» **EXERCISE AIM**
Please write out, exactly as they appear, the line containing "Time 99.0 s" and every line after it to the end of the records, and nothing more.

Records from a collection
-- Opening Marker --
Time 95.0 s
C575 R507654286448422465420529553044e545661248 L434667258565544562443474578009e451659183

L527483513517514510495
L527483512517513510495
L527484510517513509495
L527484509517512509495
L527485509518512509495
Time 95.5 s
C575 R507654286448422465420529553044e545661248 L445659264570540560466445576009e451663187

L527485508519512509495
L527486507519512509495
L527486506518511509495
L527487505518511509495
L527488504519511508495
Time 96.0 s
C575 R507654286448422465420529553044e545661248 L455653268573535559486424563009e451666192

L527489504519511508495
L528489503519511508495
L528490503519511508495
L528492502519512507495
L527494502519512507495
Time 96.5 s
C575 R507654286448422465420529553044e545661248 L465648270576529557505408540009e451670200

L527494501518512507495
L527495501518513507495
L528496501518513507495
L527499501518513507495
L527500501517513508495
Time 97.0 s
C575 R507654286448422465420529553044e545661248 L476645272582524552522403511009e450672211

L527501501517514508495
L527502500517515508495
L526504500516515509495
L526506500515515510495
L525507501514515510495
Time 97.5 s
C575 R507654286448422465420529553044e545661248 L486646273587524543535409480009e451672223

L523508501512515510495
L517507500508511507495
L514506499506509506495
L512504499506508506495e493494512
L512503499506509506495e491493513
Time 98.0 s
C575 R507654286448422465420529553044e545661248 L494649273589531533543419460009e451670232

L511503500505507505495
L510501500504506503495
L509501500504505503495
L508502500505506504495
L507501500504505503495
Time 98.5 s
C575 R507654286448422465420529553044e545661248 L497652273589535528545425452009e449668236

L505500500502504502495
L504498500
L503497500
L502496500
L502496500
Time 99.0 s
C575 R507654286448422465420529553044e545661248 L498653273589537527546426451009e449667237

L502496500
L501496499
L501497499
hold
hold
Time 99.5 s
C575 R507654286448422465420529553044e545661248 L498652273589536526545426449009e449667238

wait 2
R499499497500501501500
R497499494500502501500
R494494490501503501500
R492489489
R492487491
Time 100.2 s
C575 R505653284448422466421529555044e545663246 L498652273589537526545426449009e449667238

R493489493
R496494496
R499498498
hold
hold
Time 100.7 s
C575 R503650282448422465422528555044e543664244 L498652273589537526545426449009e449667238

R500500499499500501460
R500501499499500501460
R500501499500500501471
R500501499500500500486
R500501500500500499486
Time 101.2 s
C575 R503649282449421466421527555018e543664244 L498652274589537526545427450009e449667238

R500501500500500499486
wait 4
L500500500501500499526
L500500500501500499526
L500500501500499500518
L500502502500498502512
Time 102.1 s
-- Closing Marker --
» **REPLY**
Time 99.0 s
C575 R507654286448422465420529553044e545661248 L498653273589537527546426451009e449667237

L502496500
L501496499
L501497499
hold
hold
Time 99.5 s
C575 R507654286448422465420529553044e545661248 L498652273589536526545426449009e449667238

wait 2
R499499497500501501500
R497499494500502501500
R494494490501503501500
R492489489
R492487491
Time 100.2 s
C575 R505653284448422466421529555044e545663246 L498652273589537526545426449009e449667238

R493489493
R496494496
R499498498
hold
hold
Time 100.7 s
C575 R503650282448422465422528555044e543664244 L498652273589537526545426449009e449667238

R500500499499500501460
R500501499499500501460
R500501499500500501471
R500501499500500500486
R500501500500500499486
Time 101.2 s
C575 R503649282449421466421527555018e543664244 L498652274589537526545427450009e449667238

R500501500500500499486
wait 4
L500500500501500499526
L500500500501500499526
L500500501500499500518
L500502502500498502512
Time 102.1 s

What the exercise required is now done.